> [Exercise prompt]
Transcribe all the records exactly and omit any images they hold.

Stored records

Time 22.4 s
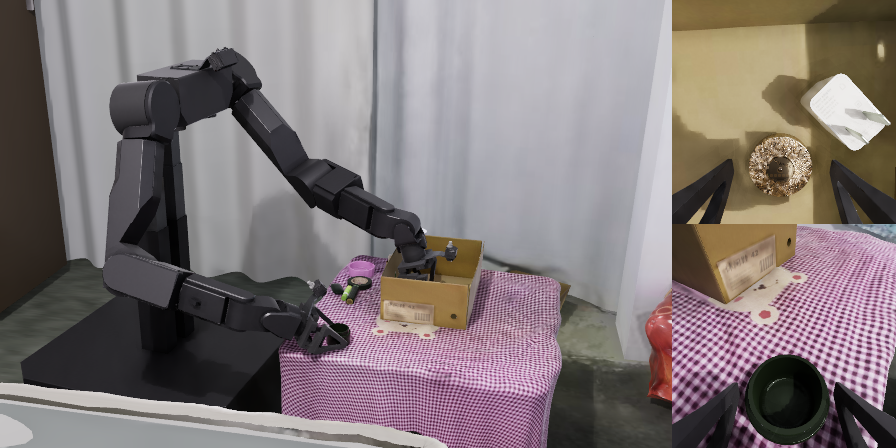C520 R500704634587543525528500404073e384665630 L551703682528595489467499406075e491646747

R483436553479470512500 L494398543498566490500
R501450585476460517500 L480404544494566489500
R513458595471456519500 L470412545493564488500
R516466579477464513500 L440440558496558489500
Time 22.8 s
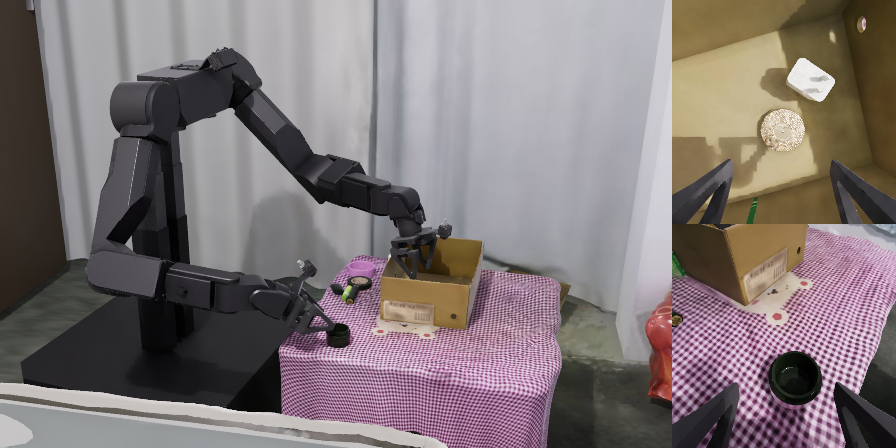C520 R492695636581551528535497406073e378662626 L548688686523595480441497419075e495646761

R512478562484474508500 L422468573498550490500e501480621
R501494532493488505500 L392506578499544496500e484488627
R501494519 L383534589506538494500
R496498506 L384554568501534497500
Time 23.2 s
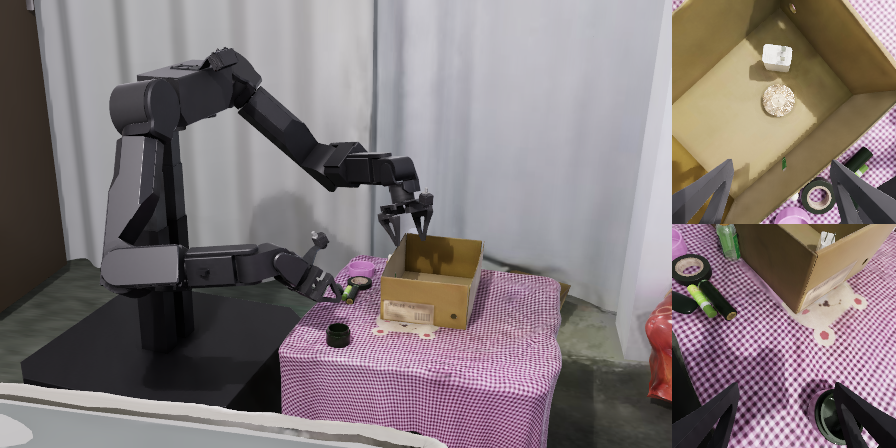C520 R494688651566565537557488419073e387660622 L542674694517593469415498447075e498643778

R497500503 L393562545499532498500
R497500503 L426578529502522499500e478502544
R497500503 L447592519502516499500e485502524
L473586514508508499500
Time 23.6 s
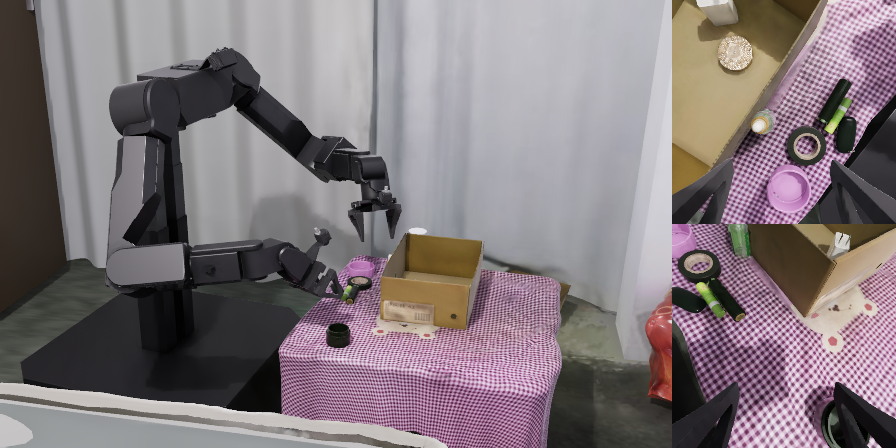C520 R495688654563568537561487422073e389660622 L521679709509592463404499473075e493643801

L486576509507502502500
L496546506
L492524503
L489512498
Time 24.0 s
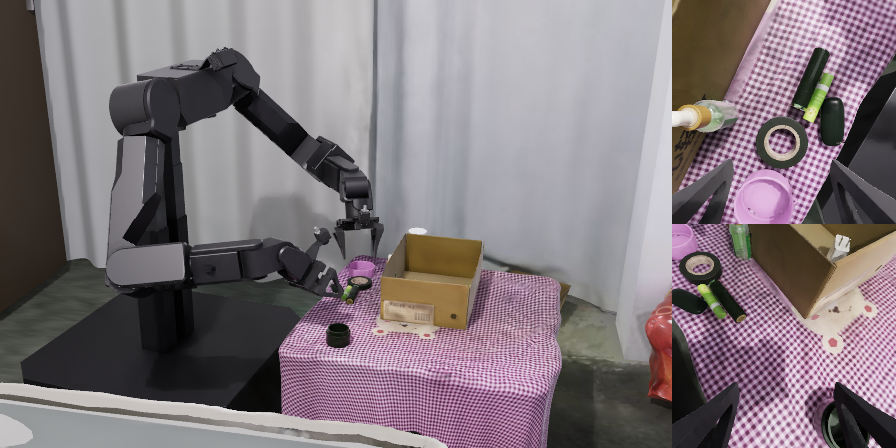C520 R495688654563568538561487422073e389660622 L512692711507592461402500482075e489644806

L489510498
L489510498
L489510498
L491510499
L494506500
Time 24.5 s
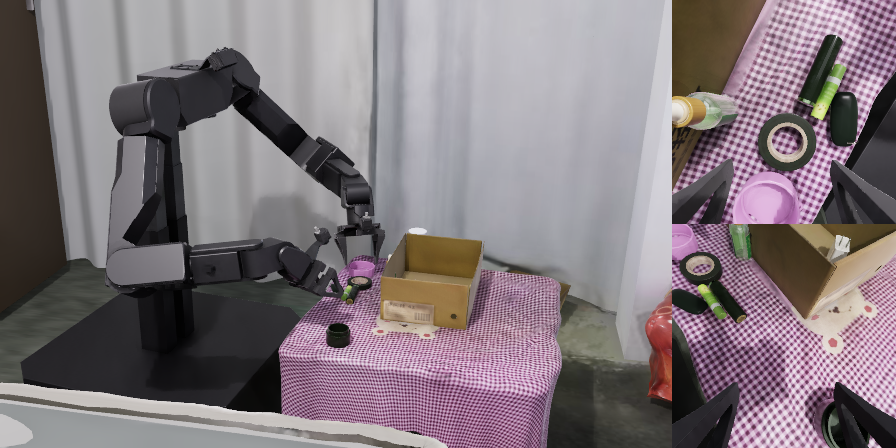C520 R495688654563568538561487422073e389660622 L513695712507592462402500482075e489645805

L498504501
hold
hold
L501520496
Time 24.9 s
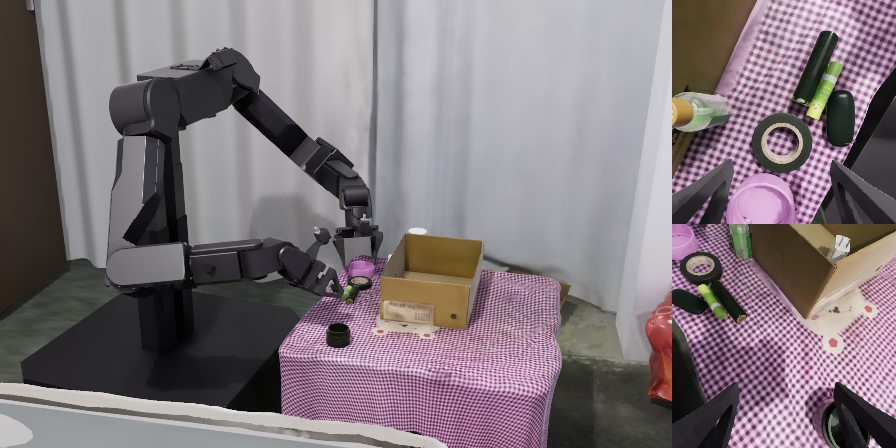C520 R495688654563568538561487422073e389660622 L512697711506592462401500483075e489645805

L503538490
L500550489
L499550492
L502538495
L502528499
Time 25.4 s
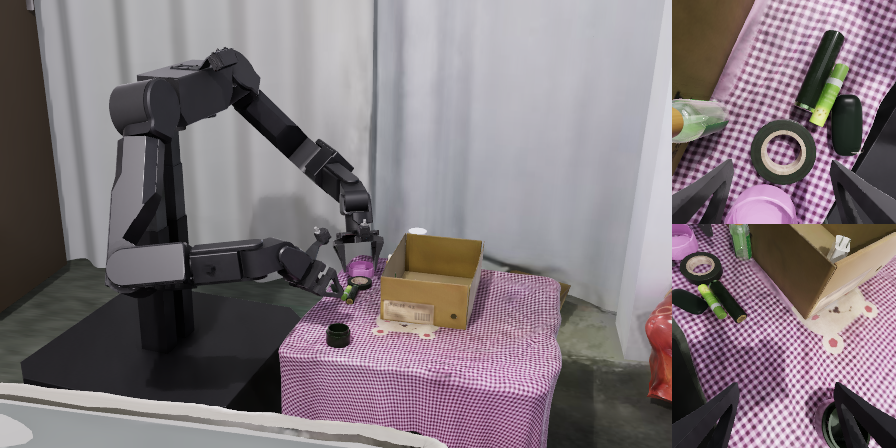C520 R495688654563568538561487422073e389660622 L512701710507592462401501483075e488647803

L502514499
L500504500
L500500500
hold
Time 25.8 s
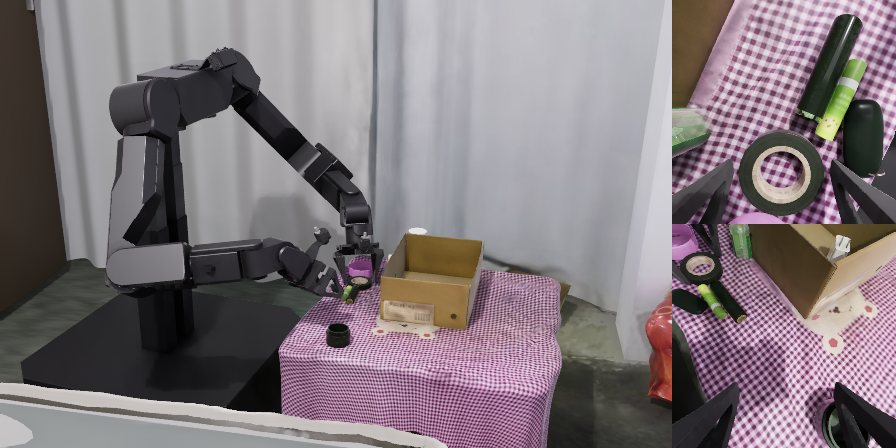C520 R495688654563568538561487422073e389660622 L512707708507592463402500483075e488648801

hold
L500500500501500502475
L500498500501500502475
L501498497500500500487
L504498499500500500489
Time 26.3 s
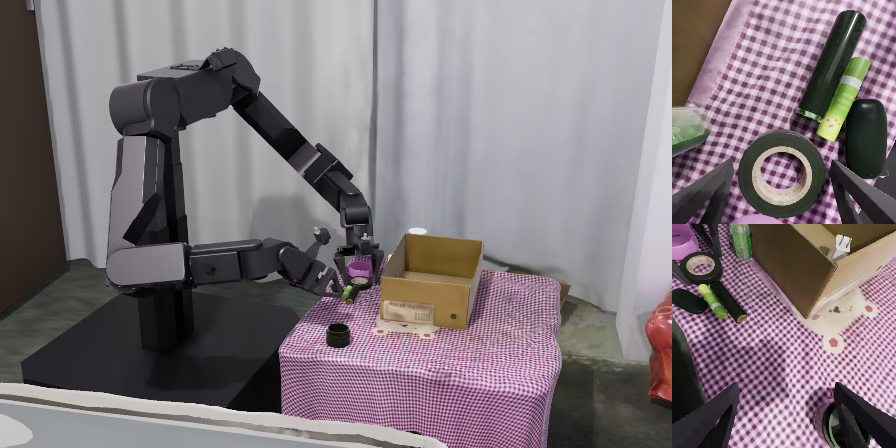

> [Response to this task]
Time 22.4 s
C520 R500704634587543525528500404073e384665630 L551703682528595489467499406075e491646747

R483436553479470512500 L494398543498566490500
R501450585476460517500 L480404544494566489500
R513458595471456519500 L470412545493564488500
R516466579477464513500 L440440558496558489500
Time 22.8 s
C520 R492695636581551528535497406073e378662626 L548688686523595480441497419075e495646761

R512478562484474508500 L422468573498550490500e501480621
R501494532493488505500 L392506578499544496500e484488627
R501494519 L383534589506538494500
R496498506 L384554568501534497500
Time 23.2 s
C520 R494688651566565537557488419073e387660622 L542674694517593469415498447075e498643778

R497500503 L393562545499532498500
R497500503 L426578529502522499500e478502544
R497500503 L447592519502516499500e485502524
L473586514508508499500
Time 23.6 s
C520 R495688654563568537561487422073e389660622 L521679709509592463404499473075e493643801

L486576509507502502500
L496546506
L492524503
L489512498
Time 24.0 s
C520 R495688654563568538561487422073e389660622 L512692711507592461402500482075e489644806

L489510498
L489510498
L489510498
L491510499
L494506500
Time 24.5 s
C520 R495688654563568538561487422073e389660622 L513695712507592462402500482075e489645805

L498504501
hold
hold
L501520496
Time 24.9 s
C520 R495688654563568538561487422073e389660622 L512697711506592462401500483075e489645805

L503538490
L500550489
L499550492
L502538495
L502528499
Time 25.4 s
C520 R495688654563568538561487422073e389660622 L512701710507592462401501483075e488647803

L502514499
L500504500
L500500500
hold
Time 25.8 s
C520 R495688654563568538561487422073e389660622 L512707708507592463402500483075e488648801

hold
L500500500501500502475
L500498500501500502475
L501498497500500500487
L504498499500500500489
Time 26.3 s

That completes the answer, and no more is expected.